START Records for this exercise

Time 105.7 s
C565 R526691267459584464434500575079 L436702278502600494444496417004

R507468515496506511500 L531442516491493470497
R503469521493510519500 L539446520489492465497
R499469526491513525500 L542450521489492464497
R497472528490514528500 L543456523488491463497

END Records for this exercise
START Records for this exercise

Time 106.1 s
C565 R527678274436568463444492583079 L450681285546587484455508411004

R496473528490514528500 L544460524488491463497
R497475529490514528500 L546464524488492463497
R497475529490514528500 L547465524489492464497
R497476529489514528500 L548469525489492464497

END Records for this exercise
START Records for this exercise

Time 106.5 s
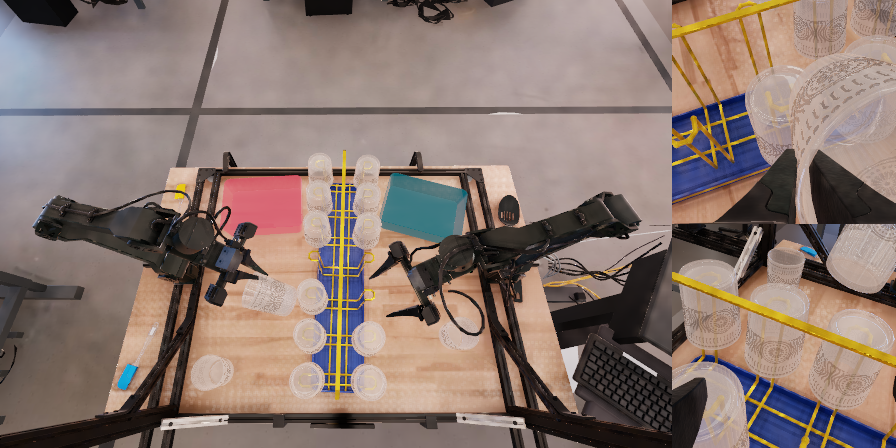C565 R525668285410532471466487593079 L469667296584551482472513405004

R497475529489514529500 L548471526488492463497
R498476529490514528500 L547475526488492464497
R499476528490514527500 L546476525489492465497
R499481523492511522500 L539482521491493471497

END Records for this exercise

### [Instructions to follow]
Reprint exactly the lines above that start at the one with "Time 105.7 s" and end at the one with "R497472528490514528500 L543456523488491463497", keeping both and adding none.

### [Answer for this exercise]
Time 105.7 s
C565 R526691267459584464434500575079 L436702278502600494444496417004

R507468515496506511500 L531442516491493470497
R503469521493510519500 L539446520489492465497
R499469526491513525500 L542450521489492464497
R497472528490514528500 L543456523488491463497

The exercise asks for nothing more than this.